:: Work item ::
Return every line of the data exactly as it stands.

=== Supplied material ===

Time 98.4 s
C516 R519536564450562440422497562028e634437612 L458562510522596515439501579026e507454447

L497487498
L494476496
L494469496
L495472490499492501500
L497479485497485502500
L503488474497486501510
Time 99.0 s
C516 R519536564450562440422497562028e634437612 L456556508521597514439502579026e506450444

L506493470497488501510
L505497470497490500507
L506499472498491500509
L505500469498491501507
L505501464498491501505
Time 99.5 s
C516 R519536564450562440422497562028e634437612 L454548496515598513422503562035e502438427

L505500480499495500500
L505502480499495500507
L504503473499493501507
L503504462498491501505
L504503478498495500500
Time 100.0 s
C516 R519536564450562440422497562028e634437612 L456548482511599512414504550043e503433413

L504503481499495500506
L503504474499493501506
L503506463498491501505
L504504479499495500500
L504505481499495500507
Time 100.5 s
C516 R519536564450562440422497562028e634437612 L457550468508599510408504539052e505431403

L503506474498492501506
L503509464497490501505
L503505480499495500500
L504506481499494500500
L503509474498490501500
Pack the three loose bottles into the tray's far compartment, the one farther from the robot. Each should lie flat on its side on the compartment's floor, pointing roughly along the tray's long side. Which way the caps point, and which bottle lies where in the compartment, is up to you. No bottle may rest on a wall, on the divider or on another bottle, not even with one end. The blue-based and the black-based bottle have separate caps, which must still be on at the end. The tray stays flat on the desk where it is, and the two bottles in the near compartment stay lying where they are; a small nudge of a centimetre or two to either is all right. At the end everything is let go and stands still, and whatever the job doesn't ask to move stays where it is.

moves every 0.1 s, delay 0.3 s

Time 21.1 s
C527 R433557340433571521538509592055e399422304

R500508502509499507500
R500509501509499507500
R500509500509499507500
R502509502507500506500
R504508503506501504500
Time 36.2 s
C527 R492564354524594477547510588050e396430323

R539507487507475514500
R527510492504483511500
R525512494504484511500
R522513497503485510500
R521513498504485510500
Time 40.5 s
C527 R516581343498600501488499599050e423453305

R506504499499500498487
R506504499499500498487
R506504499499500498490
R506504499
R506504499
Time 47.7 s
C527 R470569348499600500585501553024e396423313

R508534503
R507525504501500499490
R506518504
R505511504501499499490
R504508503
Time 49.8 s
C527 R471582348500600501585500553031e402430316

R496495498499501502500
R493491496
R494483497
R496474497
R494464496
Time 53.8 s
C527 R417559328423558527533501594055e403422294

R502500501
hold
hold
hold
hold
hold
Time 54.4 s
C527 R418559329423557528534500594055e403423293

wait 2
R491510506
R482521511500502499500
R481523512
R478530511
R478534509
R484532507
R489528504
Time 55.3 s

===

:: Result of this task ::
Time 98.4 s
C516 R519536564450562440422497562028e634437612 L458562510522596515439501579026e507454447

L497487498
L494476496
L494469496
L495472490499492501500
L497479485497485502500
L503488474497486501510
Time 99.0 s
C516 R519536564450562440422497562028e634437612 L456556508521597514439502579026e506450444

L506493470497488501510
L505497470497490500507
L506499472498491500509
L505500469498491501507
L505501464498491501505
Time 99.5 s
C516 R519536564450562440422497562028e634437612 L454548496515598513422503562035e502438427

L505500480499495500500
L505502480499495500507
L504503473499493501507
L503504462498491501505
L504503478498495500500
Time 100.0 s
C516 R519536564450562440422497562028e634437612 L456548482511599512414504550043e503433413

L504503481499495500506
L503504474499493501506
L503506463498491501505
L504504479499495500500
L504505481499495500507
Time 100.5 s
C516 R519536564450562440422497562028e634437612 L457550468508599510408504539052e505431403

L503506474498492501506
L503509464497490501505
L503505480499495500500
L504506481499494500500
L503509474498490501500
Pack the three loose bottles into the tray's far compartment, the one farther from the robot. Each should lie flat on its side on the compartment's floor, pointing roughly along the tray's long side. Which way the caps point, and which bottle lies where in the compartment, is up to you. No bottle may rest on a wall, on the divider or on another bottle, not even with one end. The blue-based and the black-based bottle have separate caps, which must still be on at the end. The tray stays flat on the desk where it is, and the two bottles in the near compartment stay lying where they are; a small nudge of a centimetre or two to either is all right. At the end everything is let go and stands still, and whatever the job doesn't ask to move stays where it is.

moves every 0.1 s, delay 0.3 s

Time 21.1 s
C527 R433557340433571521538509592055e399422304

R500508502509499507500
R500509501509499507500
R500509500509499507500
R502509502507500506500
R504508503506501504500
Time 36.2 s
C527 R492564354524594477547510588050e396430323

R539507487507475514500
R527510492504483511500
R525512494504484511500
R522513497503485510500
R521513498504485510500
Time 40.5 s
C527 R516581343498600501488499599050e423453305

R506504499499500498487
R506504499499500498487
R506504499499500498490
R506504499
R506504499
Time 47.7 s
C527 R470569348499600500585501553024e396423313

R508534503
R507525504501500499490
R506518504
R505511504501499499490
R504508503
Time 49.8 s
C527 R471582348500600501585500553031e402430316

R496495498499501502500
R493491496
R494483497
R496474497
R494464496
Time 53.8 s
C527 R417559328423558527533501594055e403422294

R502500501
hold
hold
hold
hold
hold
Time 54.4 s
C527 R418559329423557528534500594055e403423293

wait 2
R491510506
R482521511500502499500
R481523512
R478530511
R478534509
R484532507
R489528504
Time 55.3 s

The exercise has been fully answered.